I should say that there are alternative ways for manipulating tables in
R. Among the most recent paradigms, there is the plying framework
devised by Hadley Wickham. From his doctoral research, the first plyr
tools were available in the packages "plyr"
and "reshape"
. Nowadays
we have the "reshape2"
package, and the extremely popular package
"dplyr"
(among other packages). You will have time to learn more about
"dplyr"
in the next weeks. In the meantime, take some time to
understand more about the bracket notation.
A data frame is a special type of R list, in which each column is an R vector (or a factor).

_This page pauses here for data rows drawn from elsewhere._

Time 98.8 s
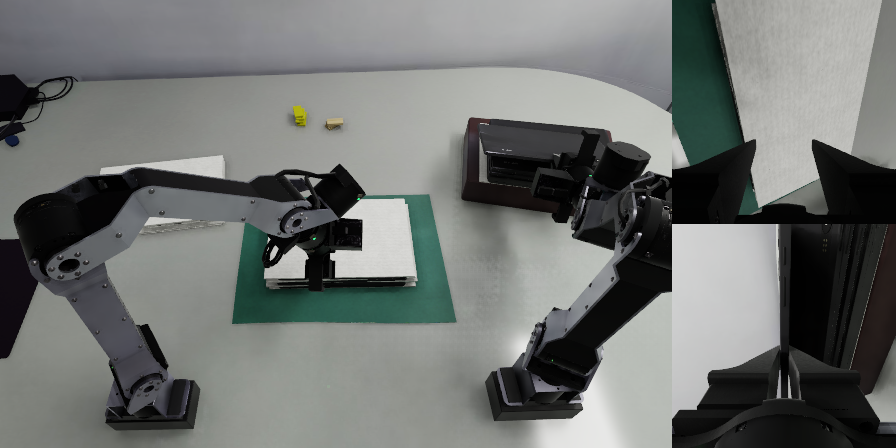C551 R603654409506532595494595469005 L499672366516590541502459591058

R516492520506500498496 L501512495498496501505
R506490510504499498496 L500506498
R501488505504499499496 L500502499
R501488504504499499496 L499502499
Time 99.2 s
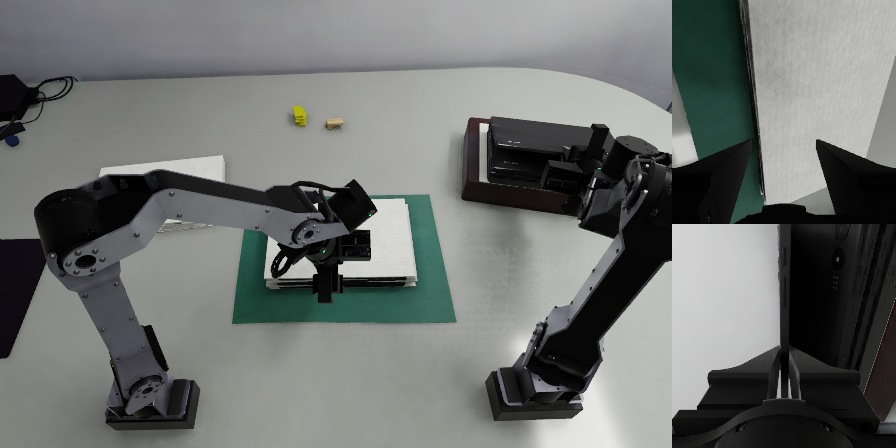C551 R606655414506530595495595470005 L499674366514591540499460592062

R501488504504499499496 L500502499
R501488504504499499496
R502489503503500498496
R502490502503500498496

When working with data frames, you should always spend some time inspecting the contents, and checking how R is handling the data types. It is in these early stages of data exploration that you can catch potential issues in order to avoid disastrous consequences or bugs in subsequent stages.
What str()
returns is a display of the dimensions of the data frame,
and then a list with the name of all the variables, and their data types
(e.g. chr
character, num
real, etc). The argument vec.len = 1
indicates that just the first element in each column should be
displayed.
Most of the (raw) data tables you will be working with will already be in some data file. However, from time to time you will face the need of creating some sort of data table in R. In these situations, you will likely have to create such table with a data frame. So let’s look at various ways to “manually”" create a data frame.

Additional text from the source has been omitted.